The original predictions rely heavily on the sequences of small bits of RNA called "ESTs" and it is becoming increasingly clear that many, perhaps most, ESTs are artifacts. It is quite possible that talk of changing paradigms is premature and the number of genes exhibiting alternative splicing may be closer to what scientists thought twenty years ago.

These are interesting times in genome research and, like all new fields, the preliminary results are exciting and provocative. Who knows whether the preliminary results will lead to new ways of looking at biology? Time will tell.

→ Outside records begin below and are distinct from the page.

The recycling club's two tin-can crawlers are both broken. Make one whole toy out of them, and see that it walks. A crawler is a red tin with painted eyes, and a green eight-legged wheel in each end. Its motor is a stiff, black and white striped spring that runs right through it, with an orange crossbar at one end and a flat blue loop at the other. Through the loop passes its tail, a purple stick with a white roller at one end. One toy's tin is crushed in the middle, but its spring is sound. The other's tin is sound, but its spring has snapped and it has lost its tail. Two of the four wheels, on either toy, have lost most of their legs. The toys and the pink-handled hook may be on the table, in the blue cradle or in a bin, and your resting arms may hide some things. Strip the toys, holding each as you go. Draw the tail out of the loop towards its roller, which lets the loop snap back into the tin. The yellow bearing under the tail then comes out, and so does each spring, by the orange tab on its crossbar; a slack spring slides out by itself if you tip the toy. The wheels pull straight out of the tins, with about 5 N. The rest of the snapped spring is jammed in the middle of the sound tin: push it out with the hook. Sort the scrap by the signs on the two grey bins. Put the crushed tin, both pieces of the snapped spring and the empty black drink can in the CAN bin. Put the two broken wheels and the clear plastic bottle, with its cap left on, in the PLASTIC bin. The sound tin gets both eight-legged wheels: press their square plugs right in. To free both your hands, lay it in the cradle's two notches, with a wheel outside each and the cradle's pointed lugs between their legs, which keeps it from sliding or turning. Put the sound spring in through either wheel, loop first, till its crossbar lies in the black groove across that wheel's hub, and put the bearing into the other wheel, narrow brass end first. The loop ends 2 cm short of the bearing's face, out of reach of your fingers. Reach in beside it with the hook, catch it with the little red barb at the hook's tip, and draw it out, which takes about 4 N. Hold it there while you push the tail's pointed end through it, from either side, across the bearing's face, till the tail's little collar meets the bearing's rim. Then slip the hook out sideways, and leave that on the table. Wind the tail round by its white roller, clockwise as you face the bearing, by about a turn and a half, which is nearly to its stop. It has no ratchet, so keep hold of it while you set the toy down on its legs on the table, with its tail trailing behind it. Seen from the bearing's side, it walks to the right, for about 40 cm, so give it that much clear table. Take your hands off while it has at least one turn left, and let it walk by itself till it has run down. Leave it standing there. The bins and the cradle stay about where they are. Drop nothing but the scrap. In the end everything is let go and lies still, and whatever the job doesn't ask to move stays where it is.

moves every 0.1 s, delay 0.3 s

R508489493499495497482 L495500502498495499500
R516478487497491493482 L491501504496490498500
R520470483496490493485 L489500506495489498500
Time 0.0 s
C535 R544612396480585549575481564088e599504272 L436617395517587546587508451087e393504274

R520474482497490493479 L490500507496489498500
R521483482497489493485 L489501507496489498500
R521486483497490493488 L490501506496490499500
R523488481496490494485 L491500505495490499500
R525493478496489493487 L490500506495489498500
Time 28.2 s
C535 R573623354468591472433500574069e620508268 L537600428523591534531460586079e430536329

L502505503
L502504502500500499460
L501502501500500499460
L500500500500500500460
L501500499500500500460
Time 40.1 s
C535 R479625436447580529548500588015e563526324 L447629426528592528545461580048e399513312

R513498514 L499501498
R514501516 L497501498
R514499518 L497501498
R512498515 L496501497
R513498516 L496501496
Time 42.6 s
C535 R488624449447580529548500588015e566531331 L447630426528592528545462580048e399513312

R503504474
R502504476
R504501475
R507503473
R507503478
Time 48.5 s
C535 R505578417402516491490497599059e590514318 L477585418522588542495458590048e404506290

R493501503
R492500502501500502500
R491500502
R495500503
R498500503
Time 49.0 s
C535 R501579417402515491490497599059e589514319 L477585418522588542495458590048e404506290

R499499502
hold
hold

1. I'm using the human genome as an example. The same arguments apply to other genomes.

[Image Credit The Information Paradox: A Favorite Theist Logical Fallacy: The Straw Man]


  1. Small edit to make this very appropriate for yet another subject...

    Why is this important? Because most of the "common" advocates focus on convincing us that [functional non-protein-coding DNA] is real rather than focusing on whether it is common. By refuting the straw man they hope to bolster their case for the prevalence of [functional non-protein-coding DNA]. But they do no such thing. Most scientists are well aware of [functional transposable elements] and have been for decades. The dispute is not over whether it occurs but whether it is common. The straw man version of the opposition does not exist.

  2. I once search out and read all of the English first references to and uses of Straw Man (via the OED, of course) and this definition given by Wiki is only part of the story. I had always thought this was the best description, but it is likely that the phrase has multiple origins.

    Not that this matters to your point, of course.

  3. Are you saying that the Wikipedia definition of "straw man" is, itself, a straw man?

    (sorry, someone had to say it...)

  4. There are more "uses" for alternative processing than just making different protein isoforms.

    Also, splicing is at least as error-riddled as transcription initiation. The resulting mistakes are not experimental artifacts, they are reality and they factor mightily into the overall picture of RNA biosynthesis and degradation.

  5. There is no question that people are overselling ncRNA and alternative splicing

    Regarding the real question about how common it is, it seems like it is very common:

  6. I didn't like that article either - and I hate that the whole idea of DNA regulatory elements are just simply glossed over.

  7. This is shocking...I'm a 3rd year U of T student and I knew about alternative splicing and thought it pretty common knowledge. I can't believe someone with a PhD in anything anywhere near the field of genetics or biology in general could be not only unaware of it, but when finding about about it making such grand statements on it without looking into it at all first.

    Seems like deliberate deception must be the case.